Bernardo Joffily é o que se define como pessoa polivalente. É jornalista, escritor, ilustrador e artesão. Seu talento como escritor está no livro Barata – confissões, lançado pela Editora Kotter. A seguir, a orelha e a quarta capa da obra:

Cidade do Natal, 1838. As revoltas sacodem o Império, da Farroupilha gaúcha à Cabanagem amazônica, mas não nesta capital de província que é pouco mais que uma aldeia, sem cais, mercado ou cemitério. Ali desterraram, no fim da vida, o médico e jornalista ultrarrevolucionário Cipriano Barata, do Sentinela da Liberdade.

Sem liberdade, sem jornal, sem dinheiro e ainda por cima sem óculos, o velho dita suas amargas Confissões de Barata para um garoto mestiço, que ganhou do vigário local, numa partida de xadrez. Porém, como único médico da província, é chamado a investigar a estranha matança de cavalos havida em uma fazenda próxima.

O mistério seduz o velho rebelde, e o menino que lhe serve de óculos. Impele-os pelo sertão adentro, rastreando indícios. Confronta-os com um mendigo colossal e louro, uma jovem mãe solteira, “reta e pontuda como uma agulha”, um potentado sertanejo que pratica o “direito de pernada”, um velho leproso que conta sua história de amor. Por fim, arrasta-os até os confins da Borborema, onde um drama de fé, esperança e loucura culmina em outra chacina, o Massacre da Pedra Bonita.
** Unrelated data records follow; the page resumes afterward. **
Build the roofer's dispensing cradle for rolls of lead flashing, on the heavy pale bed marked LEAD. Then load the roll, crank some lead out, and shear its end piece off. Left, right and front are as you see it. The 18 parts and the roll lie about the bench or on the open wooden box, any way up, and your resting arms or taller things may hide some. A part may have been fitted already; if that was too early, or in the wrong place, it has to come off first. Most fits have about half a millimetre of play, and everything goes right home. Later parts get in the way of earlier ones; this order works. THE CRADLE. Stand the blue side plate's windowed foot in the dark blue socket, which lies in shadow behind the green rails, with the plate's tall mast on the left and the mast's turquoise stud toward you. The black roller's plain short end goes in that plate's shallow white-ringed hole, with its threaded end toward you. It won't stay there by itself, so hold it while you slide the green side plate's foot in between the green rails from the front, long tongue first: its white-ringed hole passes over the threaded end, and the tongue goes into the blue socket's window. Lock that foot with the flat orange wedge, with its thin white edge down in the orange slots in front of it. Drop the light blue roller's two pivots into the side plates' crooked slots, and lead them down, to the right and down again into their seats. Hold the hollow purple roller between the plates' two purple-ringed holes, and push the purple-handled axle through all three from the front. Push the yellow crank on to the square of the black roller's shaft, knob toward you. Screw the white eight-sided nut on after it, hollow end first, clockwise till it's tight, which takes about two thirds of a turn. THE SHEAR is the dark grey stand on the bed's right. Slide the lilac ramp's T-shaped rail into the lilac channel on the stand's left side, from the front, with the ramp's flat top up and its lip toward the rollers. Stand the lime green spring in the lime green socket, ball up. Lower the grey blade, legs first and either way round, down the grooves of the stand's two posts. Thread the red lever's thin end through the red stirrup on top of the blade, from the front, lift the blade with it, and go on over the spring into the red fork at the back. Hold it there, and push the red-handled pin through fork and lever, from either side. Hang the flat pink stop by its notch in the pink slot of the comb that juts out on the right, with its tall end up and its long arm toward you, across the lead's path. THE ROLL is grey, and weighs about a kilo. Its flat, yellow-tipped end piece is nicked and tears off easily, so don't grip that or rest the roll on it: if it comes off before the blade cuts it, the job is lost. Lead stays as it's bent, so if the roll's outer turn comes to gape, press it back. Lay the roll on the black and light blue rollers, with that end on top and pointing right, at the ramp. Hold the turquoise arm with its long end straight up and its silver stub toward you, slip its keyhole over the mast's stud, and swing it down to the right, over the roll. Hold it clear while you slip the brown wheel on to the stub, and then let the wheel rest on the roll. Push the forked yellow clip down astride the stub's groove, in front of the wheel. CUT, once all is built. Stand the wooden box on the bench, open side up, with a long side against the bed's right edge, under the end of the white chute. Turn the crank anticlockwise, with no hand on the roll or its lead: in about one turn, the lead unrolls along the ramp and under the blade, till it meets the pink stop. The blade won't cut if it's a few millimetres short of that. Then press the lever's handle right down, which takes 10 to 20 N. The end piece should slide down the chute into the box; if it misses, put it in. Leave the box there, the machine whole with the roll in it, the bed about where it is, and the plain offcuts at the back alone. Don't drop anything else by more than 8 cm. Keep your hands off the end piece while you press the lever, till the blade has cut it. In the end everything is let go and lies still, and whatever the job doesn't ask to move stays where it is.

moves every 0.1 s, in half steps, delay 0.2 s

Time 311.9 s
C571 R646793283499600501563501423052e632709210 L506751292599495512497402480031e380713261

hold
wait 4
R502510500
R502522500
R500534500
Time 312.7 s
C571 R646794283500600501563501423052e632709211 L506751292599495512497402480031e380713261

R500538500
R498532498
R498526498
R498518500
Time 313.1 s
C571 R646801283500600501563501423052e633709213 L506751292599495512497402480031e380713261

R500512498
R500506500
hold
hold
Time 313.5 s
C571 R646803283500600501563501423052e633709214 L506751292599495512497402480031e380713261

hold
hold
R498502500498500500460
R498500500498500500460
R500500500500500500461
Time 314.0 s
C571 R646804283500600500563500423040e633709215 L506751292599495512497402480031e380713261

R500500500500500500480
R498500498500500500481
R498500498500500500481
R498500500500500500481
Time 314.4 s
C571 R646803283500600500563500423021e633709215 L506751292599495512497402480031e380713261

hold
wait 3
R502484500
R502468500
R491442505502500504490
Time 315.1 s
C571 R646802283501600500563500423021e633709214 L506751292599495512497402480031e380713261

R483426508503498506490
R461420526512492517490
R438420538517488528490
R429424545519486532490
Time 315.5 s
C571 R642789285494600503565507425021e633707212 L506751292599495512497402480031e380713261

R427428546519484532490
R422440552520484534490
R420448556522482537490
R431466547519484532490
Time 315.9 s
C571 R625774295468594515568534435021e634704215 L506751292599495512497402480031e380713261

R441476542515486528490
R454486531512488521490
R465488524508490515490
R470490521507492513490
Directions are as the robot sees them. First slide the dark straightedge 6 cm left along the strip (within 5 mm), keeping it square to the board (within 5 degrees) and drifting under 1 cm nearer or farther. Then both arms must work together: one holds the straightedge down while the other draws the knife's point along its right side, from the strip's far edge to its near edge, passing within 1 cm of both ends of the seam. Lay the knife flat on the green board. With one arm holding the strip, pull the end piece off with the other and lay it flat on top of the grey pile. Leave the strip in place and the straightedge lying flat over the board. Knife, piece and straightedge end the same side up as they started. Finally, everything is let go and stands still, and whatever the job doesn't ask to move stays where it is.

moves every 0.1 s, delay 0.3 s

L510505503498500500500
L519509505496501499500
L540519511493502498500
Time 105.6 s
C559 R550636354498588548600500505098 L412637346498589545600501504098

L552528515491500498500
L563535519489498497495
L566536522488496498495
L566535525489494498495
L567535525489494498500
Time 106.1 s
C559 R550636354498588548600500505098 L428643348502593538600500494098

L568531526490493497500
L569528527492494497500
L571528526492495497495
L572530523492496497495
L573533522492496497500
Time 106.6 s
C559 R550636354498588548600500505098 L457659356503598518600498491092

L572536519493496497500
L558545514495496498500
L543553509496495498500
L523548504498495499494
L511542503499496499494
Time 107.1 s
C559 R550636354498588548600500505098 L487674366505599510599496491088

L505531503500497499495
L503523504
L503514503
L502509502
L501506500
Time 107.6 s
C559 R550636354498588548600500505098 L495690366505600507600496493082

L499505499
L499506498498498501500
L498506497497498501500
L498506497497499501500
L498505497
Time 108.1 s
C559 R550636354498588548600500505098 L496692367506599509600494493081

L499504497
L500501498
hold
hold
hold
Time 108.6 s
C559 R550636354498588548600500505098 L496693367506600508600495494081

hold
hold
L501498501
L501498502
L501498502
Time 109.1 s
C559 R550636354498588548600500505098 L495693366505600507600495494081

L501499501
O autor assevera que, “histórias e estórias, estas Confissões são invenção, mas não de todo fictícias”, que procurou “não brigar com a verdade histórica, até mesmo aproveitá-la, quando e como pude”. Bernardo Joffily, também jornalista, carioca, 72, tem outros livros publicados, como o Atlas Histórico do Brasil (https://atlas.fgv.br) e traduziu duas dúzias de obras, do albanês e de línguas menos exóticas. No entanto, Barata: Confissões é a sua estreia no território do romance.

Sentinela da Liberdade

Uma rua de minha cidade! É isso que o nome de Cipriano Barata evoca, para muitos de nós: um destino como o de muitos brasileiros, nem sempre ilustres, de que a nossa memória, tanto coletiva quanto individual, pouco ou nada permite resgatar.

Nascido na segunda metade do século XVIII em Salvador, então capital do País, Barata estudou em Coimbra, como muitos outros filhos da elite colonial. No entanto, a formação acadêmica, que lhe deveria garantir boas posições como representante dos interesses da Metrópole na administração local, serviu a propósitos bem outros: lutar por justiça social, por liberdade, pela nossa Independência e soberania.

Tendo participado de muitas das lutas libertárias da época, da Conjuração Baiana à Revolução Pernambucana,  Barata foi combatido e perseguido por suas posições anticolonialistas  e republicanas, inclusive quando atuou como deputado da Província da Bahia na Corte lisboeta e como jornalista do Sentinela da Liberdade, o jornal que fundou em Recife, depois de voltar ao Brasil. Detido por sua oposição sistemática à política de reaproximação com Portugal que caracterizou o início do Império, tornou-se próximo de Frei Caneca, outro brasileiro que a nossa ingratidão colonialista relega a nome de rua. Da prisão, continuou a editar seu jornal, dando-lhe outros nomes à medida em que, por sua rebeldia militante, era transferido para novas fortalezas.

Barata, confissões… surpreende o leitor ao resgatar de seu injusto esquecimento a figura singular de Cipriano Barata, em suas múltiplas facetas: o rebelde, o nacionalista intransigente, o libertário, o jornalista pioneiro. Mas ao envolver sua vida nos tecidos da ficção, como o próprio Barata o fazia, com as roupas de algodão brasileiro com que ostensivamente circulava em Lisboa, Bernardo Joffily o retrata em sua velhice. E o flagra num momento tão confessional como o de Bentinho de Dom Casmurro; e, assim como ele, procurando atar as duas pontas da vida. Em oposição ao ilustre personagem, no entanto, Barata não está aposentado, nem tampouco entregue à casmurrice autocomplacente. Às turras com as limitações da idade, é assistido e emulado por um jovem e vigoroso escudeiro, envolvendo-se em episódios históricos como o de Pedra Bonita, que, de José Lins do Rego a Ariano Suassuna, tanto inspirou nossa literatura modernista.

Boa forma de devolver Cipriano Barata às ruas! E uma excelente oportunidade para que, — da situação de Colônia, de um lado, a nossas lutas libertárias contemporâneas, de outro, – o leitor junte as pontas da justiça social em solo brasileiros, desatadas pelo nosso esquecimento.